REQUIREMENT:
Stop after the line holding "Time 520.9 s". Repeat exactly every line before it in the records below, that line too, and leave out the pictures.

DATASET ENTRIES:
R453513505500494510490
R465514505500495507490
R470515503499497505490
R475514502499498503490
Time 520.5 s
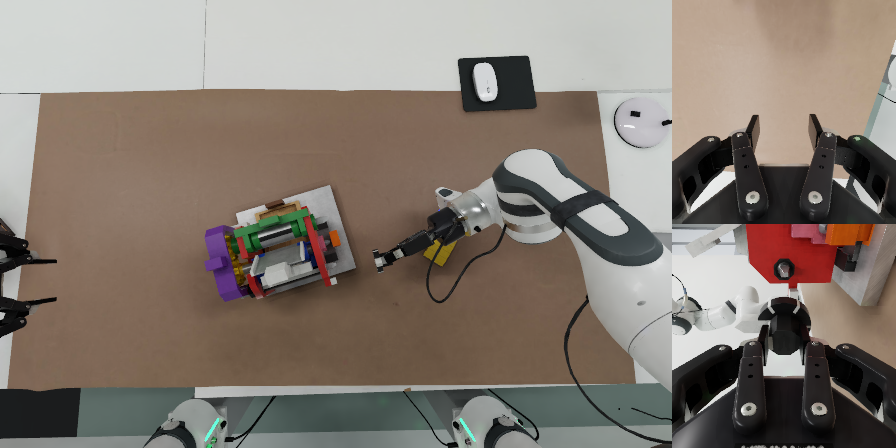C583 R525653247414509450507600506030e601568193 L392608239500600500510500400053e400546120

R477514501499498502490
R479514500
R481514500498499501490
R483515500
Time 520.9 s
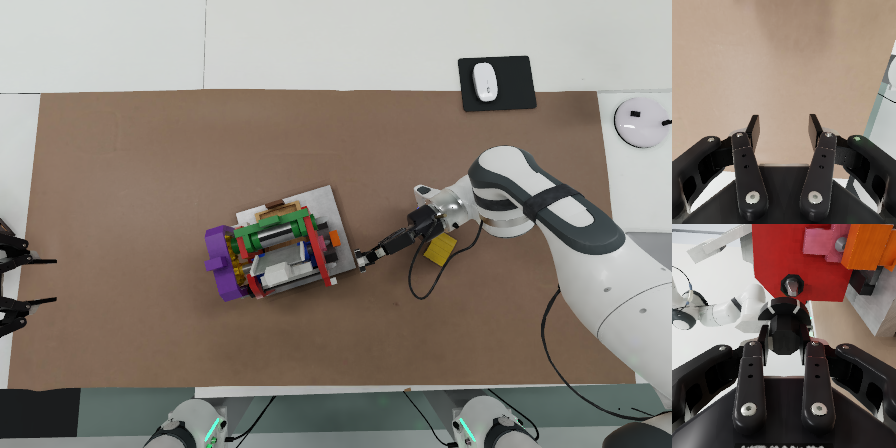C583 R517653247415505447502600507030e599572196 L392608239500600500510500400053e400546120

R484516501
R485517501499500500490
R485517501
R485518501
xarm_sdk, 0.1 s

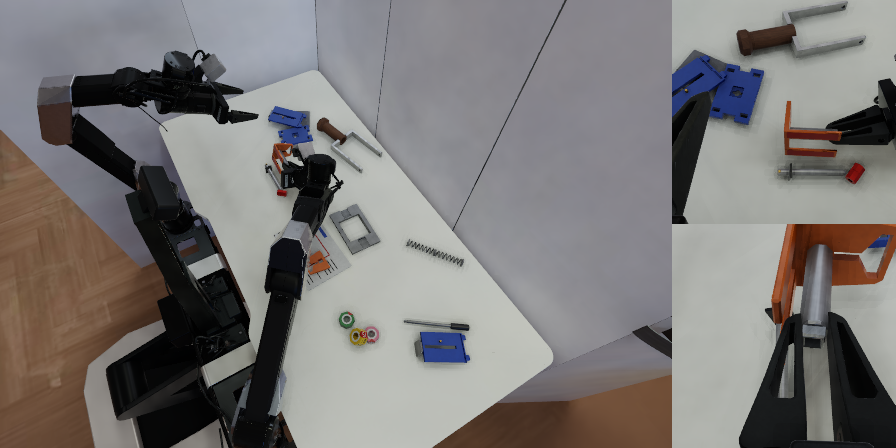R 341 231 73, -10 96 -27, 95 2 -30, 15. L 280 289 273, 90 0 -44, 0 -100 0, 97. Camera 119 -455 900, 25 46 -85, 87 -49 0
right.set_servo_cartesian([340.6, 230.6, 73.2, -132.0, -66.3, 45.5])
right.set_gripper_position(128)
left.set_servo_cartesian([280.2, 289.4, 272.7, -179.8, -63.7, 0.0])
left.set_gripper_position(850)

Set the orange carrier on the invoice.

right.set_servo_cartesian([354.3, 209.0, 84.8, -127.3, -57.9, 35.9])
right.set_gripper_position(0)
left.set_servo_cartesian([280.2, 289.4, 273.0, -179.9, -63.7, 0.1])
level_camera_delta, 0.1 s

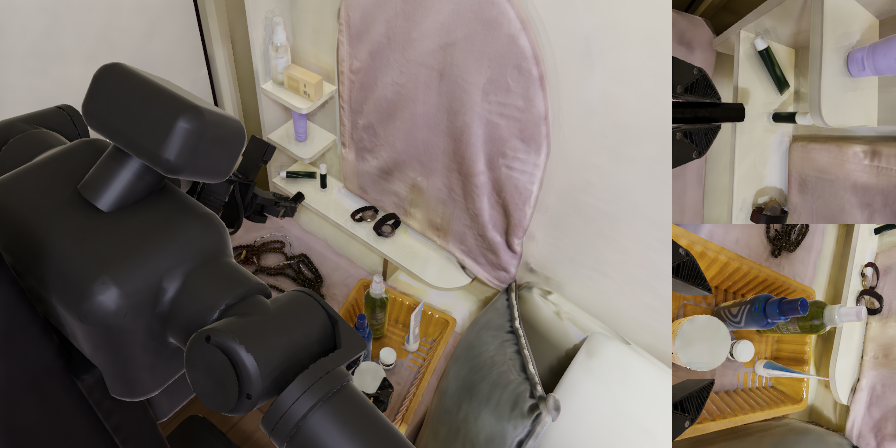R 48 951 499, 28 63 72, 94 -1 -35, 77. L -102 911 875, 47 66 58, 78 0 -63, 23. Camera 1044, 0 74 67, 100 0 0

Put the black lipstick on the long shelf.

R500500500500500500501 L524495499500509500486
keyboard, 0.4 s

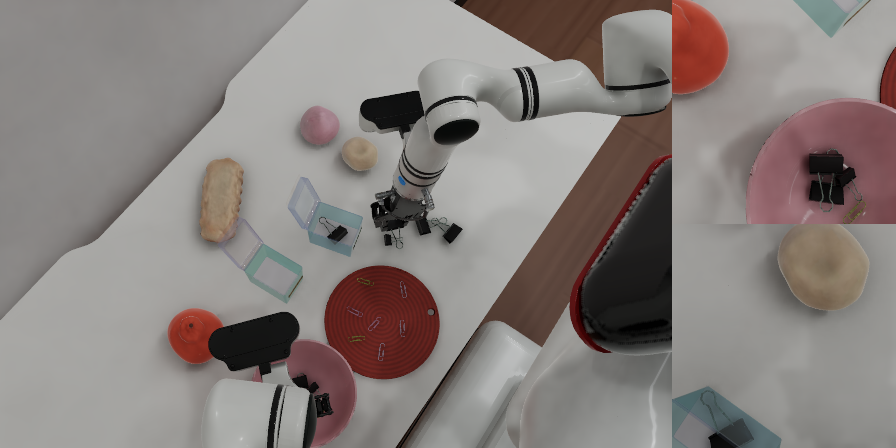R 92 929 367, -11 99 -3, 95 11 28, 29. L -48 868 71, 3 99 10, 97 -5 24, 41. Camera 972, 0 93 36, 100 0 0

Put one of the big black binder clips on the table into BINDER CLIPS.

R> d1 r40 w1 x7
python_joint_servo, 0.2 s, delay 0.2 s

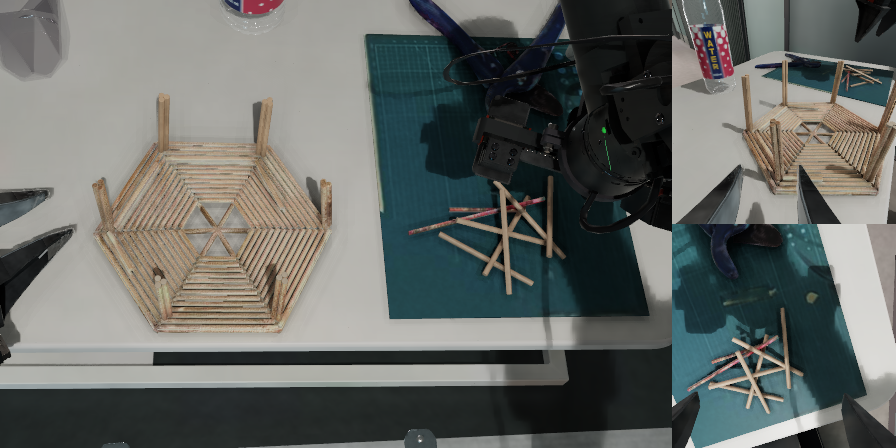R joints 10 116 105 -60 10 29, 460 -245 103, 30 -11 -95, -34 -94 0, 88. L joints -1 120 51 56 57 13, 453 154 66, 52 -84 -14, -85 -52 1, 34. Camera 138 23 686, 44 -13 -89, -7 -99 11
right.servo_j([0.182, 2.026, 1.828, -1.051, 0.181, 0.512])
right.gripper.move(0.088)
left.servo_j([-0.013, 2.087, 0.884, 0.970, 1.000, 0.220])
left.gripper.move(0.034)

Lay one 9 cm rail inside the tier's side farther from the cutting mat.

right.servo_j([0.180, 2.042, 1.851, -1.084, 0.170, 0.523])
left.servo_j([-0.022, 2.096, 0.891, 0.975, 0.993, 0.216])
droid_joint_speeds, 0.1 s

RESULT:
R453513505500494510490
R465514505500495507490
R470515503499497505490
R475514502499498503490
Time 520.5 s
C583 R525653247414509450507600506030e601568193 L392608239500600500510500400053e400546120

R477514501499498502490
R479514500
R481514500498499501490
R483515500
Time 520.9 s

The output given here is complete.